The warning can result from the following situations: first, the branching dendrogram is determined in the data. Then, for each cell, all of the branches that exist in the dendrogram at the cell's pseudotime are compared, and the cell is assigned to a branch where it was most highly visited. Cells may not be assigned for a variety of reasons: first, perhaps the cell was not visited highly by random walks from any tip; or, second, the cell was visited by the walks from a tip, but that segment has already fused with other tips/segments at that cell's pseudotime, and the cell was not well visited by the combined segment (which is calculated as the weighted mean of visitation from all downstream/child segments). (Imagine: If you had a cell visited highly from tip 4, but not from tips 5, 6, or 7, but those four segments have already fused together into a common branch at that cell's pseudotime, then the cell might not get assigned because its averaged visitation from tips 4-7 would not be very high.)

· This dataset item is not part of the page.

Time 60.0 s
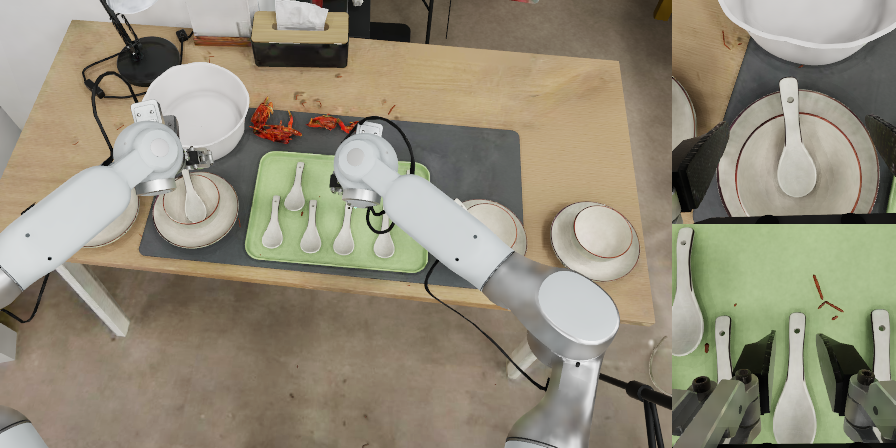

(1) One possibility is that you didn't perform enough random walk simulations, which has left many cells unvisited. You can use pseudotimePlotStabilityOverall after loading a particular set of random walks to see whether the calculated pseudotime has reached an asymptote, which would indicate that enough simulations were performed.

(2) Another possibility is that there are 1 or more 'tips' in the data that you didn't perform any walks from. If this were the case, you would expect a large, contiguous region of the data to be unvisited. In that case, you might just need to define more tips. They may not be in the final stage of your data set if there are populations that disappear. You can check which cells in your data were not assigned to the tree by using plotDim(object, label="segment", na.rm=F, ...) which will show all of the cells that were not assigned to the tree as a grey color (their segment will be NA). (This will plot on the tSNE by default, but you can use dim.red="pca" or dim.red="dm" to plot on pairs of PCs or diffusion components.) You can plot visitation from particular tips with plotDim(object, label="visitfreq.log.[tip]", ...) (i.e. "visitfreq.log.3" to plot log10 of cell visitation from tip 3). That will help you check whether cells were not visited by any of the walks, or whether they were visited but remain unassigned.

(3) A third possibility could be that if the bias in your random walks is extreme, that cells on the fringes of your data are not visited. This would be apparent on plots of the diffusion components, where visitation was limited to the center of spikes and doesn't go to the outsides.

If cells were visited, but were unassigned, then there are a couple of possible reasons I can think of off the top of my head:

(4) It could represent a poor pseudotime calculation that causes cells of similar expression to have dramatically different pseudotimes (in which case, perhaps the sigma of your diffusion map should be adjusted).

(5) It could represent poor parameters for the buildTree function, where p.thresh is too small and segments are fusing too aggressively.

You might also try lowering visit.threshold in buildTree which would allow cells to be assigned to a segment with a lower visitation.

Hope that helps / gives you some additional tools or ideas for investigating what URD is doing with your data.